Doyle attended piano lessons from age 8, but did not practise despite finding the experience enjoyable. Aged 16, Doyle began suffering from rheumatoid arthritis, which was diagnosed when she was 17. She was informed that there was the possibility that her conditions could worsen to point that by the age of 30 she could be in a wheelchair. Depressed by the impact of the rheumatoid arthritis on her body she left school when she was in the sixth form. She later commented, "I think because I was living every day and night with discomfort, and I wasn't that interested [...] I just wanted to date boys, go dancing and see groups."

When Pulp's keyboard player, Tim Allcard, left the band in 1984 her brother, drummer Magnus Doyle, suggested her as his replacement.

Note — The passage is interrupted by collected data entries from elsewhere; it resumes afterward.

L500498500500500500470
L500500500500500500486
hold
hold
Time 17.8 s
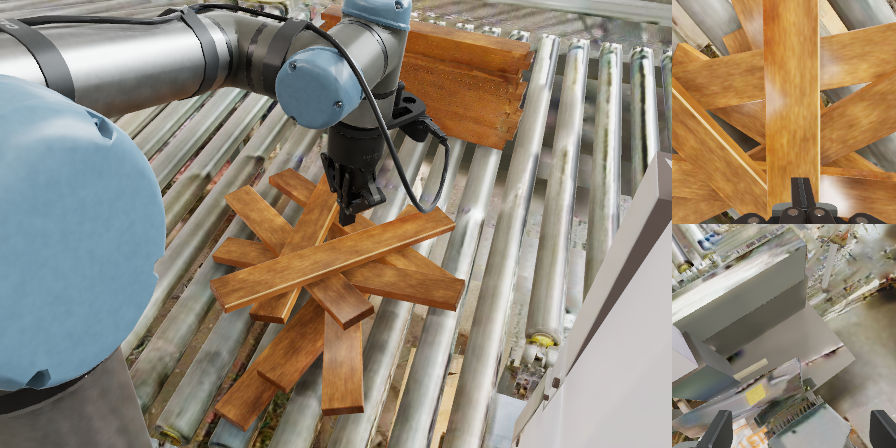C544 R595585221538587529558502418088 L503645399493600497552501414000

During Doyle's first few years in the group, Pulp were not enjoying financial success; she said that she spent more money on the band than she made from it. She kept jobs in two toy shops in Manchester, before being sacked from one for a "lack of dedication". Although Pulp "sort of split up" in the period around 1986, they went on to release Freaks in 1987 with Doyle on board for her first album. She then remained a member of the group for the 1990s, an integral part of the band's sound as they progressed towards fame. With Pulp, Doyle recorded the albums and compilations Separations, Intro – The Gift Recordings, His 'n' Hers, Different Class, This Is Hardcore, and We Love Life; songs featuring Doyle include "Common People", "Disco 2000", "Do You Remember the First Time?", "Babies", "Something Changed", "This Is Hardcore", and "Sunrise", as well as every other Pulp song recorded during this time.

When playing live with the band Doyle has used Farfisa Compact Professional electronic organs and Roland XP-10 synthesizers as well as Akai S3000 samplers.

When Pulp began a hiatus in 2002, Doyle went travelling for a year. During the hiatus she occasionally appeared live with Jarvis Cocker. Following this period, with Pulp's 2011 reunion, Doyle joined the rest of the Different Class line-up on stage in concert for their UK comeback gig at the Isle of Wight Festival on 11 June 2011. This reunion ended in 2013, but a decade later, Doyle would return to the stage with Cocker and Pulp veterans Nick Banks and Mark Webber, performing new Pulp shows.